The wingspan is 25–30 mm. The length of the forewings is 16–18 mm. The forewings have a yellow-brown ground colour. The basal field is darker brownish. The midfield is wide, intersected by several lines and has a dark band on the inside. The basic colour of the forewings varies only slightly, in the tints of pale and dark browns. The outside of the midfield is bordered by a dark cross line with a pronounced bend distad. The wing apex is divided by a dark bar. The paler marginal field is marked with a faint wavy line that is shaded on the inside by brownish stains. The hind wings are yellowish grey and have indistinct crossbars.
 In ab. ferruginascens Krulik. [the ground colour] becomes bright rust-reddish. - In ab. moldavinata Carad. It is much darker and more unicolorous, the hindwing is also darkened. This latter form, which is recorded
from N. Germany, Romnania, the Ural, Ussuri, etc., is perhaps in some localities tending to form a local race. — ab. zonata Wahhgren has the median band entirely brown-black, ground colour normal.

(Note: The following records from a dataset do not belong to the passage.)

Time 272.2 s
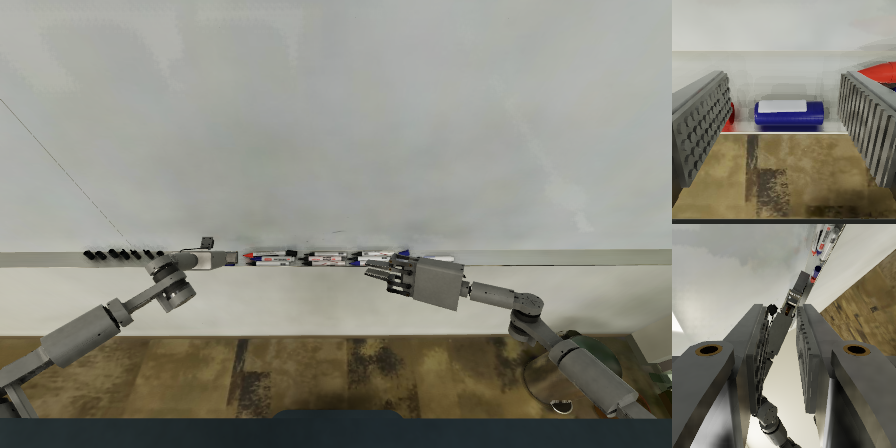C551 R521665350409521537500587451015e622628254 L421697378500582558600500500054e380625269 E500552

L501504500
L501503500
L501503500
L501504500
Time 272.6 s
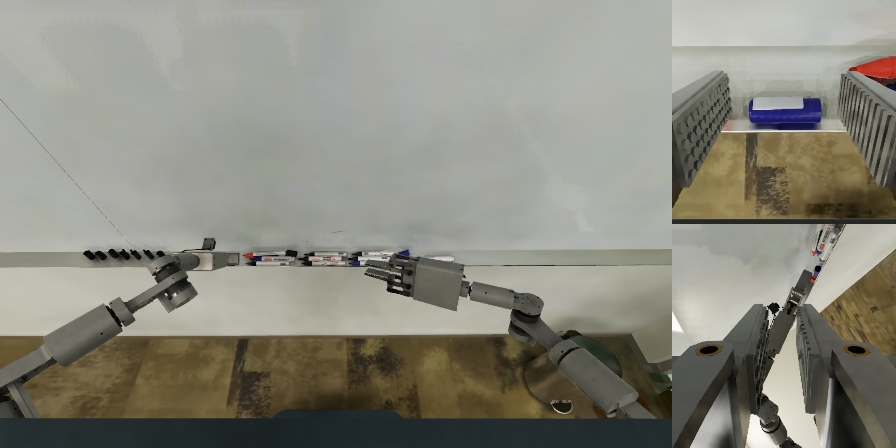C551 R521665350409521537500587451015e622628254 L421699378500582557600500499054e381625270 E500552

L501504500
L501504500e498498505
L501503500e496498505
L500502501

The larva is stout, rugose laterally, segmentation distinct; ochreous brown; dorsum tinged with green and with a row of large V-shaped dark markings on the abdominal segments, pointing forward.

The moth flies from mid June to mid September .

The larva feeds on orache and goosefoot especially on the flowers and seeds.

==Notes==
1. The flight season refers to Belgium and The Netherlands. This may vary in other parts of the range.